第五十幕 誤解の元を
五十幕目^o^
新たな聖天使はいったい?
「大丈夫?《節制》」
黄緑の天使はカーヌに近づく。カーヌは再度レイピアを構える。
「迷惑をかけて申し訳ありません、《勇気》」
二人は前にいるヒカゲを見る。
「気をつけてください。あの武器は今までに見たことがありません。それに不思議な動きを
します」
「わかった。彼の魔法の特徴は?」
「まだ使っていません」
《ステータスカード》
サロン・フォルド
Level : 80 体 : B 魔: 黄緑 防 : B 速 : B
属性 : 自然、雷、光
職業 : 聖天使
種族 : 天族
能力 : ⁇⁇⁇
異名 : 雷鳴の研究者、轟きの天使、捕まえる天才、勇気を与える者、諦めない心、⁇⁇⁇
「へぇ、君が異世界人の勇者なんだ。

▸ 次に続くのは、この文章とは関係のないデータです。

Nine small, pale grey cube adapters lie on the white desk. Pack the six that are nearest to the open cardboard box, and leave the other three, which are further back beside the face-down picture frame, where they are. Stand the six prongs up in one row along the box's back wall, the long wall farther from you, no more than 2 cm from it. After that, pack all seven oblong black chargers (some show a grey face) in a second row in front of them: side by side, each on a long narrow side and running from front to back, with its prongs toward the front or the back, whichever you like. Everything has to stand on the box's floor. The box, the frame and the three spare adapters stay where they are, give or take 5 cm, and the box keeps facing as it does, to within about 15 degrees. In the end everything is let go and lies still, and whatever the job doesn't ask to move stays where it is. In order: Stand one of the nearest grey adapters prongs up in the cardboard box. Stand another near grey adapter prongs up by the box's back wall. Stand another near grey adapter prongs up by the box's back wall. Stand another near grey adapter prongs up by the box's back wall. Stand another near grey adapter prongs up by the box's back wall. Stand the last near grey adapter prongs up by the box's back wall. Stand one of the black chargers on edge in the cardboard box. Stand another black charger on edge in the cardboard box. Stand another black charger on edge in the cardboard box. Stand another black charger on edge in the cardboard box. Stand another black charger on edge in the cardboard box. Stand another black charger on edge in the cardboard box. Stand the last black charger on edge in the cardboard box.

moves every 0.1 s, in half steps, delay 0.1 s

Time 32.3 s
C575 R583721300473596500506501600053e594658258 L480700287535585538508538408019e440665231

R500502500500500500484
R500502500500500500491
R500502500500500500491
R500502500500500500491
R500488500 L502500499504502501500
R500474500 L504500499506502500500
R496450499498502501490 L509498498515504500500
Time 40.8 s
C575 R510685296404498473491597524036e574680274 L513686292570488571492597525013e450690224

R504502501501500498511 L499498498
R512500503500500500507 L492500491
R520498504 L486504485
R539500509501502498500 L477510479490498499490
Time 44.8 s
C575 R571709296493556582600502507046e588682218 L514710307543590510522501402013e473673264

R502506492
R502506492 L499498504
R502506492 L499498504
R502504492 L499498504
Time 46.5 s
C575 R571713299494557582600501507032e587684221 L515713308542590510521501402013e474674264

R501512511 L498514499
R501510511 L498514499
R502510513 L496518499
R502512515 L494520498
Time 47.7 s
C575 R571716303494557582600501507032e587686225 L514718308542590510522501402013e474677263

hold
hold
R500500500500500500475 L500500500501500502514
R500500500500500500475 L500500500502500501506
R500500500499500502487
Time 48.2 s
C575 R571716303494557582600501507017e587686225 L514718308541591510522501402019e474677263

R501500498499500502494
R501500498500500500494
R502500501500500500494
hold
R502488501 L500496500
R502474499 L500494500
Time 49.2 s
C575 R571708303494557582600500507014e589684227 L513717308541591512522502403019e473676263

確かに今までに感じたことがない雰囲気を感じるね。ほんとは傷つけずに捕まえたいんだけど、大人しくつかまってはくれないよね」
サロンはニコニコしながら、ヒカゲに話しかける。しかし、手には大きな筒状の物体。ヒカゲがそれに目を向けているのに気づいたのか、それを肩に乗せて、持ち上げる。
「ああ、これは僕の武器だよ。《魔砲》といってね、僕の力を二倍にして放ってくれる優れものさ」
ヒカゲは新たな聖天使に警戒しながら下がると、ズボリと何かが足にまとわりついて抜けなくなった。下を見ると廊下の足を置いた部分が沈没して、見る見るうちに沼のような色に変わっていった。
「これは、」
ヒカゲは少し足を引っ張るが、バネのように伸びて、すぐに戻ってしまう。
「さっき、ちょっと細工しといてね。それは《沼地獄》と《絡むバネ蔦》。この魔法なら知ってるだろ?そして僕はこの二つを合わせたんだ。だから簡単に抜けないよ」
「そうなのか?」
「え?」
見るとヒカゲはブチリブチリと蔦を引きちぎり、沼から抜け出していた。
「ど、どうして・・・。だって二つとも二倍の魔法になってるし、魔力に反応して離れることはないのに、」
サロンは信じられないというような呟きをこぼした。
なるほど、とヒカゲは冷静にこの状況を考えていた。ヒカゲはその二つの魔法のことを知らない。だが、言葉から考えれば、沼の中にバネのような植物が足を絡めている。二倍にしているからこそ、魔力がある者ならば、絶対取れない者らしい。
「やはり、貴方はプラチナの魔力を持つ勇者。これ式では上手くいかないようですね」
「だから何故そうなる。俺が魔法を持っていないからだと思わないのか?」
確かに、黄緑の魔力の二倍にの威力になるということは、ピンクの魔力以上なのだという可能性が出てくるが、ヒカゲはまだ一度も魔法を使っていない。カーヌの攻撃は“銀月鎖”と身体能力でカバーしただけ。身体能力は魔法による者だと考えるのもわかる。しかし、今の、、の攻撃は明らかに自分に魔力がある前提で、攻撃されたもの。先程から自分がこういった攻撃を避けたり、素手で勝負したりするのを見て、魔力がないと少しも考えないのかが疑問だった。
「何を言ってるのですか。この世界に魔法が使えない者などいるはずがありません。しかも異世界人は魔法の素質があるものが、呼び出されるのです」
「そ、だから魔法が使えないなんてことはありえない。それに月の髪に、右眼には契約精霊と契約した跡、今まで感じたことがない雰囲気。僕たちが、というよりも、全能神様の言葉は絶対。だから、始末させてもらうよ」
二人は何を言っているんだというような顔をして、ヒカゲを見る。
(何を言っても魔法が使えると思っている彼らの考えは、全能神の言葉から来ている。ならば、まずは全能神の所へ行き、誤解を解かなければならない。)
そうと決まれば、ヒカゲはクルッと二人に背を向けて、走り出した。
二人はまさか自分たちに背を向けて逃げるとは思っておらず、身体と思考が反応しなかったが、ヒカゲがものすごい速さで小さくなっていくのを見て、慌てた。
「急がなければ逃げられますよ」
「大丈夫。ここに来るまでに色々罠を仕掛け、」
前を見ると、何故か罠があるところだけ、避けながら走っているヒカゲの姿。
「ど、どうして罠があるところがわかるんだ」
とにかく追わなければと、二人が追いかけようとしたとき、ヒカゲの足が止まった。
二人がヒカゲの前を見ると、そこには《愛》の聖天使、アモル・クシアがそこにいた。